What are the main social targets to attain, now, as we stand ready to exit the Age of Toil and to enter the Age of Creativity? They coincide with the three threats we mentioned before: to reintegrate the Epsilons and Do-not's as equal partners in the new society before they revolt, to make arrangements on the huge public debt before the bum cheque bounces and we are led into war by frustrated top-dogs, and to set new social goals for us all, before we just roll up into a big ball of complacency and, out of sheer boredom, give up the ghost as a society.

Looking at these threats and targets, we realize they have something in common: WORK. Work, as we have known it, is not needed anymore, and a social structure based on work, on wealth as capitalized work, and on production through the use of work and capital... is just about to crumble down if not helped across transition to the Creative Society. This is the problem we have to cope with immediately.

Consequently, the State must have the authority, directly or indirectly, to modify our production objectives and production processes, to indemnify adequately all parties that may suffer a prejudice from such transformation, to distribute fairly the burden of work and the training opportunities amongst the potentially active population.... and to provide each individual with this "level of consumption income" without which an industrial society will not survive. It does not mean that the State should try to manage itself work, wealth and production, the basic tools for affluence, but simply that wielding the power at its disposal it should see that the best orientations be taken.

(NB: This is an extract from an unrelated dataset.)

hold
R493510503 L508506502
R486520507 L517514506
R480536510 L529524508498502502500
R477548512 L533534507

This is what States are for, and people actually demand more State control of these "tools", most of all of "work" which lies at the source of the present crisis. They do, and they will, more and more, in inverse proportion to the importance of work in their life. In a society where work, in the job framework, may mean 1000 hours a-year or less, Homo Sapiens will gladly give this much time for the State to monitor.., if the Octopus agrees, on the other hand, to keep away from the other 7,736 hours of the year and to renounce attempts to try and control the rest of the life of the individual. The Rule of Benevolence says the State will oblige.

A deal with the Octopus must first settle the Work Crisis. Only when this is done, will we be in a position to help also wealth and production adjust to the requirements of a Creative Society. As we begin to draw a new social contract, it is work and the management of our human resources -work allocation, education, training, workload distribution, income security and the status of the self-employed - that will have first to be rethought entirely, in order to give the people what the people demand: full-employment together with the security of guaranteed income.

This, will be Clause #1 of the new social contract.